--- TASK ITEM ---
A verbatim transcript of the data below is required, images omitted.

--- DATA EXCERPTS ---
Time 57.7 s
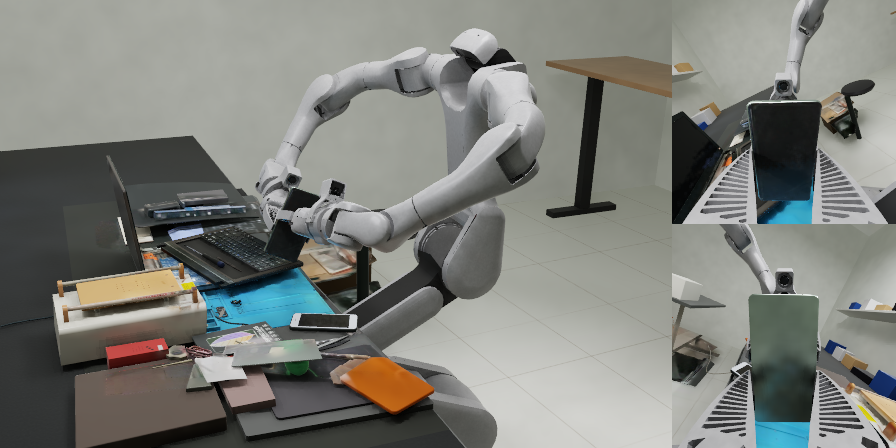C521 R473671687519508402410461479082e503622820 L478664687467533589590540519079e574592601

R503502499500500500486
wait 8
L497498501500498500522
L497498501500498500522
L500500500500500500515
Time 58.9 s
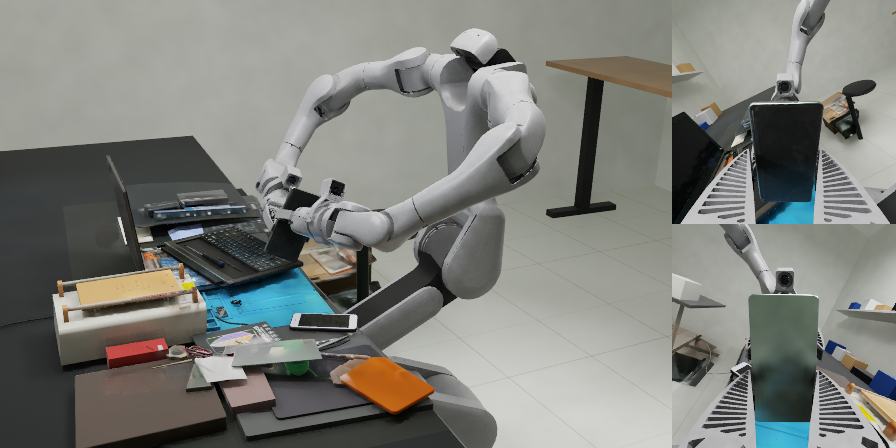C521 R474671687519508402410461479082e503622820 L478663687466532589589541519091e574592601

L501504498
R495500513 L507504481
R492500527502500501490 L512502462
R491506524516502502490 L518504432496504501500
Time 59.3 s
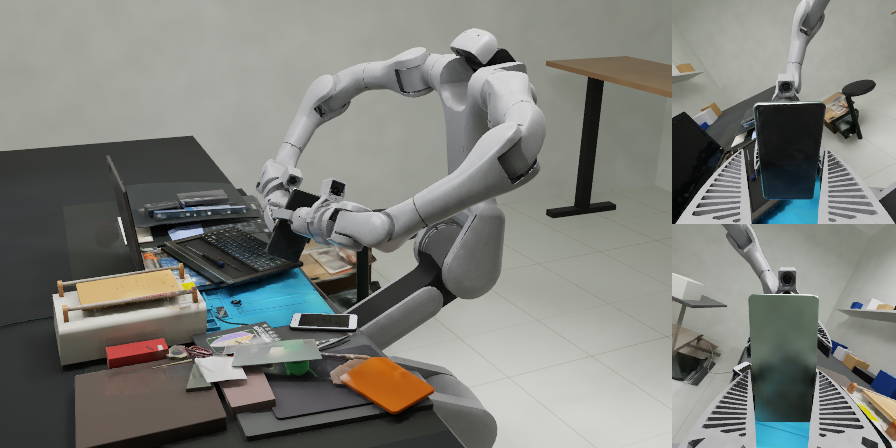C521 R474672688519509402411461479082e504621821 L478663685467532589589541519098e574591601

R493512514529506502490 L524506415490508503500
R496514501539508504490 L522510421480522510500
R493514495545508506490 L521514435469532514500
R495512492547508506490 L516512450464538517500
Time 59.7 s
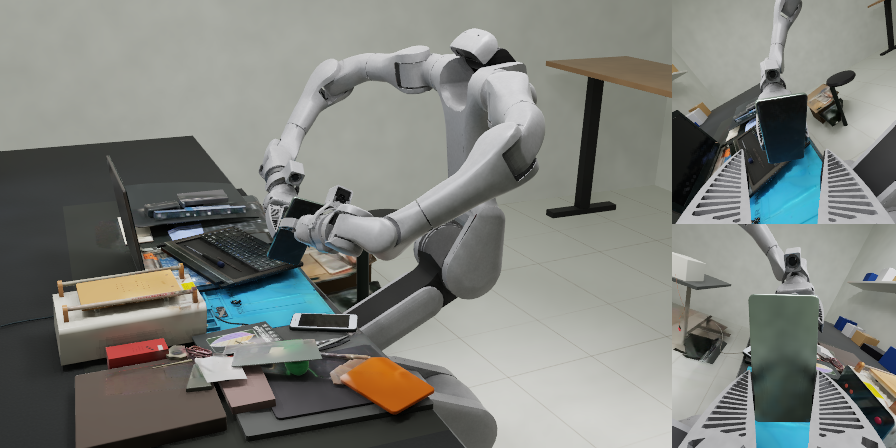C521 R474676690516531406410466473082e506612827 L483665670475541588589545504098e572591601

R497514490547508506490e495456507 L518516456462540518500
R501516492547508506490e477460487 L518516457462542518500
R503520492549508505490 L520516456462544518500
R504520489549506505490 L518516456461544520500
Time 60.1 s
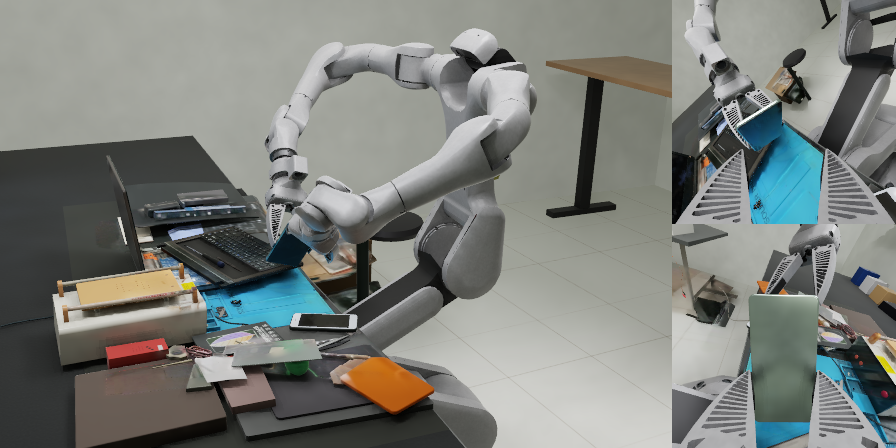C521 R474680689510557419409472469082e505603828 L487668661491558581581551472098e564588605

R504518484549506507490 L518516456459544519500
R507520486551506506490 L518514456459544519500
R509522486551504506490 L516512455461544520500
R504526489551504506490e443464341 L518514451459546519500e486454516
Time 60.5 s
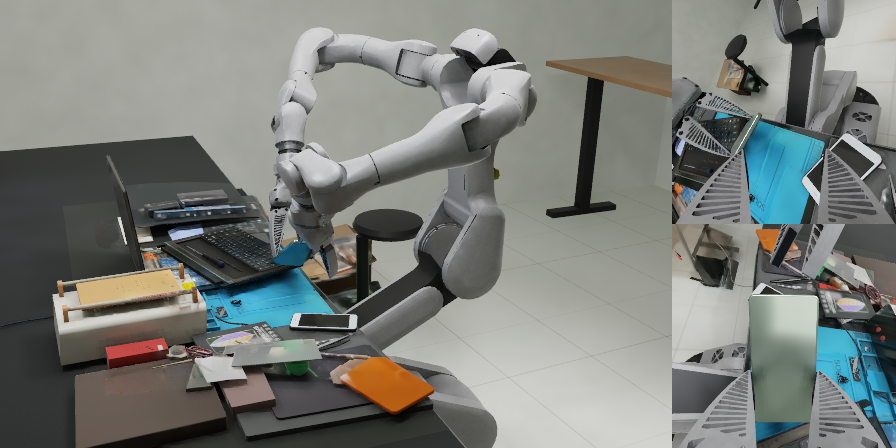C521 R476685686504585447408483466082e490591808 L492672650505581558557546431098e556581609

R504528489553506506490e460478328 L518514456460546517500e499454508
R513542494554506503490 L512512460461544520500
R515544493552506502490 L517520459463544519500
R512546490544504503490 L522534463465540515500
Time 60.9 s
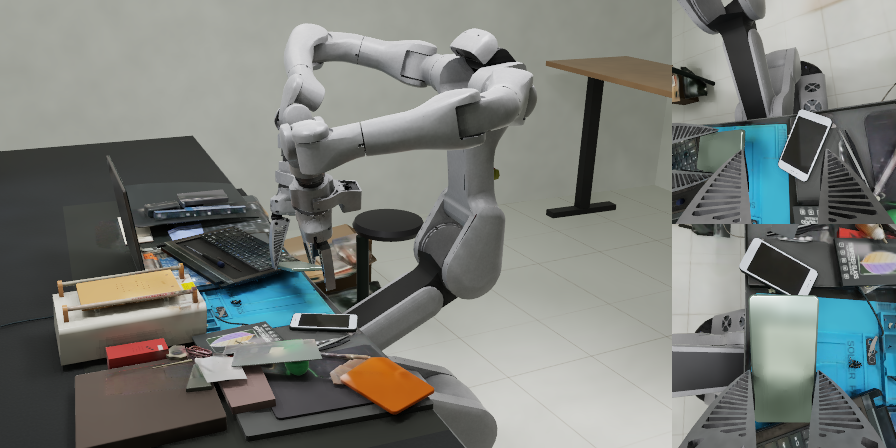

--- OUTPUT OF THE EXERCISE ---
Time 57.7 s
C521 R473671687519508402410461479082e503622820 L478664687467533589590540519079e574592601

R503502499500500500486
wait 8
L497498501500498500522
L497498501500498500522
L500500500500500500515
Time 58.9 s
C521 R474671687519508402410461479082e503622820 L478663687466532589589541519091e574592601

L501504498
R495500513 L507504481
R492500527502500501490 L512502462
R491506524516502502490 L518504432496504501500
Time 59.3 s
C521 R474672688519509402411461479082e504621821 L478663685467532589589541519098e574591601

R493512514529506502490 L524506415490508503500
R496514501539508504490 L522510421480522510500
R493514495545508506490 L521514435469532514500
R495512492547508506490 L516512450464538517500
Time 59.7 s
C521 R474676690516531406410466473082e506612827 L483665670475541588589545504098e572591601

R497514490547508506490e495456507 L518516456462540518500
R501516492547508506490e477460487 L518516457462542518500
R503520492549508505490 L520516456462544518500
R504520489549506505490 L518516456461544520500
Time 60.1 s
C521 R474680689510557419409472469082e505603828 L487668661491558581581551472098e564588605

R504518484549506507490 L518516456459544519500
R507520486551506506490 L518514456459544519500
R509522486551504506490 L516512455461544520500
R504526489551504506490e443464341 L518514451459546519500e486454516
Time 60.5 s
C521 R476685686504585447408483466082e490591808 L492672650505581558557546431098e556581609

R504528489553506506490e460478328 L518514456460546517500e499454508
R513542494554506503490 L512512460461544520500
R515544493552506502490 L517520459463544519500
R512546490544504503490 L522534463465540515500
Time 60.9 s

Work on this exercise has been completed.